I'm very new to SAS, trying to learn everything I need for my analytical task. The task I have now is to create a flag for the ongoing application. I think it might be easier to show it in a table, just to illustrate my problem:enter image description here
[Update 2017.10.27] data sample in code, big thanks to Richard :)
data sample;
input PeopleID ApplicationID Applied_date yymmdd10. Decision_date yymmdd10. Ongoing_flag_wanted;
format Applied_date Decision_date yymmdd10.;
datalines;
1 6 2017.10.1 2017.10.1 1
1 5 2017.10.1 2017.10.4 0
1 3 2017.9.28 2017.9.29 1
1 2 2017.9.26 2017.9.26 1
1 1 2017.9.25 2017.9.30 0
2 8 2017.10.7 2017.10.7 1
2 7 2017.10.2 . 0
3 4 2017.9.30 2017.10.3 0
run;
In the system, people apply for the service. When a person does that, he gets a PeopleID, which does not change when the person applies again. And also each application gets an applicationID, which is unique and later applications have larger applicationID. What I want is to create an Ongoing flag for each application. The propose is to show that: by the time this application came in, the same person has or does not have an ongoing application (application which has not received a decision). See some examples from the table above:
Person#2 has two applications #8 and #7, by the time he applied #8, #7 has not been decided, therefore #8 should get ongoing flag.
Person#1 applied multiple times. Application #3 and #2 have ongoing application due to App#1. Application #6 and #5 came in at the same date, but according to application ID, we can tell that #6 came in later than #5, and as #5 have not been decided by then, #6 gets ongoing flag.
As you might notice, application with a positive ongoing flag always receives decisions on the same date as it came in. That is because applications with ongoing cases are automatically declined. However, I cannot use this as an indicator: there are many other reasons that trigger an automatic decline.

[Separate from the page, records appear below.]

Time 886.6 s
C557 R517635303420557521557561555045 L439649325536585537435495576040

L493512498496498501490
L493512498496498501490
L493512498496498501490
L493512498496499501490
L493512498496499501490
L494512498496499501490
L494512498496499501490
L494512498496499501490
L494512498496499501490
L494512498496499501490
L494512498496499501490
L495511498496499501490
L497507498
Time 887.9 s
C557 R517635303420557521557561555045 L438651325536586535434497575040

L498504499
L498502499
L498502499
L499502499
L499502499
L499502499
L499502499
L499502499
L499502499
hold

The ongoing_flag is what I want to create in my dataset. I have tried to sort by 1.peopleID, 2.descending applicationID, 3. descending applied_date, so my entire dataset looks like the small example table above. But then I don't know how to make SAS compare within the same variable (peopleID) but different lines (applicationID) and columns (compare Applied_date with Decision_date). I want to compare, for each person, every application's applied_date with all the previous applications' decision_date, such that I can tell by the time this application came in, whether or not there is an ongoing application from previously in the system.

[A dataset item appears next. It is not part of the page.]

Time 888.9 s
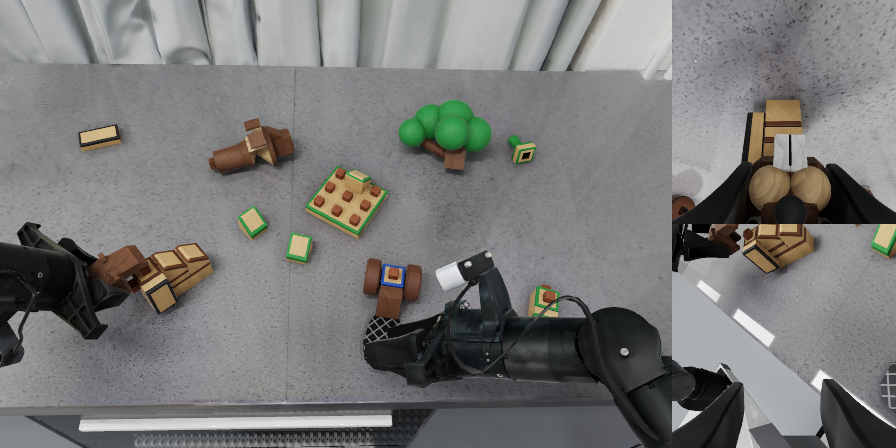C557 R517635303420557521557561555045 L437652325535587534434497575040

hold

I know I used too many words to explain my problem. For those who read through, thank you for reading! For those who have any idea on what might be a good approach, please leave your comments! Millions of thanks!

Min:
For problems of this type you want to mentally break the data structure into different parts.
BY GROUP
The variables whose unique combination defines the group. There are one or more rows in a group. Let's call them items.
GROUP DETAILS
Variables that are observational in nature. They may be numbers such as temperature, weight or dollars, or, characters or strings that represent some state being tracked. The details (at the state you are working) themselves might be aggregates for a deeper level of detail.
GOAL
Compute additional variables that further elucidate an aspect of the details over the group. For numeric the goal might be statistical such as MIN, MAX, MEAN, MEDIAN, RANGE, etc. Or it might be identificational such as which ID had
highest $, or which name was longest, or any other business rule.
Your specific problem is one of determining claim activity on a given date. I think of it as a coverage type of problem because the dates in question cover a range. The BY GROUP is person and an 'Activity' date.

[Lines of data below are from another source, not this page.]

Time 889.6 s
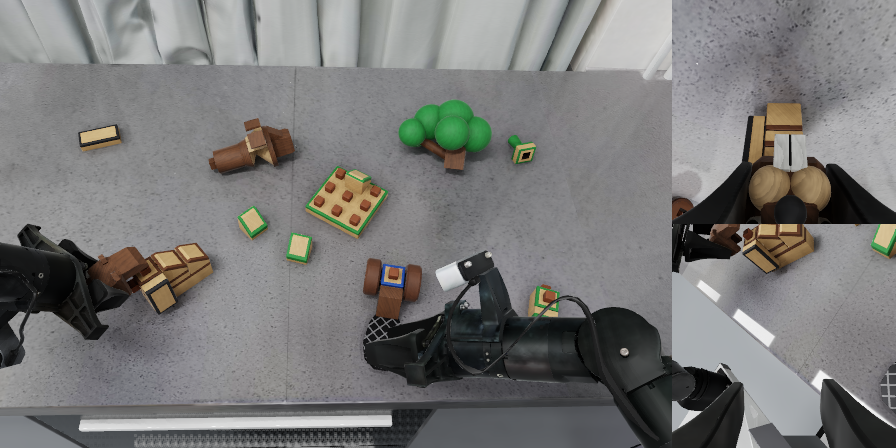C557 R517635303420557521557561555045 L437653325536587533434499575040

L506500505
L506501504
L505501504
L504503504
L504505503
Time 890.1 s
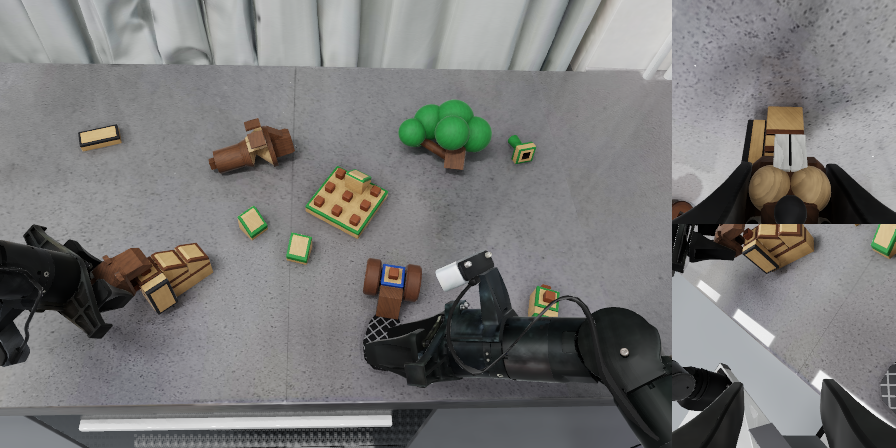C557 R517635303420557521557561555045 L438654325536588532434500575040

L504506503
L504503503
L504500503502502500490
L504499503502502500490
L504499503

Here is one data-centric approach. The original data is expanded to have one row per date from applied to decided. Then simple BY group processing and the automatic first. are used to determine if an application is during one as yet undecided.
data have;
input PeopleID ApplicationID Applied_date yymmdd10. Decision_date yymmdd10. Ongoing_flag_wanted;
format Applied_date Decision_date yymmdd10.;
datalines;
1 6 2017.10.1 2017.10.1 1
1 5 2017.10.1 2017.10.4 0
1 3 2017.9.28 2017.9.29 1
1 2 2017.9.26 2017.9.26 1
1 1 2017.9.25 2017.9.30 0
2 8 2017.10.7 2017.10.7 1
2 7 2017.10.2 . 0
3 4 2017.9.30 2017.10.3 0
run;
data coverage;
do _n_ = 1 by 1 until (last.PeopleID);
set have;
by PeopleID;
if Decision_date > Max_date then Max_date = Decision_date;
end;
put 'NOTE: ' PeopleID= Max_date= yymmdd10.;
do _n_ = 1 to _n_;
set have;
do Activity_date = Applied_date to ifn(missing(Decision_date),Max_date,Decision_date);
if missing(Decision_date) then Decision_date = Max_date;
output;
end;
end;
keep PeopleID ApplicationID Applied_date Decision_date Activity_date;
format Activity_date yymmdd10.;
run;
proc sort data=coverage;
by PeopleID Activity_date ApplicationID ;
run;
data overlap;
set coverage;
by PeopleID Activity_date;
Ongoing_flag = not (first.Activity_date);
if Activity_date = Applied_date then
output;
run;
proc sort data=overlap;
by PeopleID descending ApplicationID ;
run;
Other approaches could involve arrays, hashes, or SQL. SQL is very different from DATA Step code and some consider it to be more clear.
proc sql;
create table want as
select
PeopleID, ApplicationID, Applied_date, Decision_date
, case
when exists (
select * from have as inner
where inner.PeopleID = outer.PeopleID
and inner.ApplicationID < outer.ApplicationID
and
case
when inner.Decision_date is null and outer.Decision_date is null then 1
when inner.Decision_date is null then 1
when outer.Decision_date is null then 0
else outer.Decision_date < inner.Decision_date
end
)
then 1
else 0
end as Ongoing_flag
from have as outer
;

SAS Updating records sequentially

I have hundreds of thousands of IDs in a large dataset.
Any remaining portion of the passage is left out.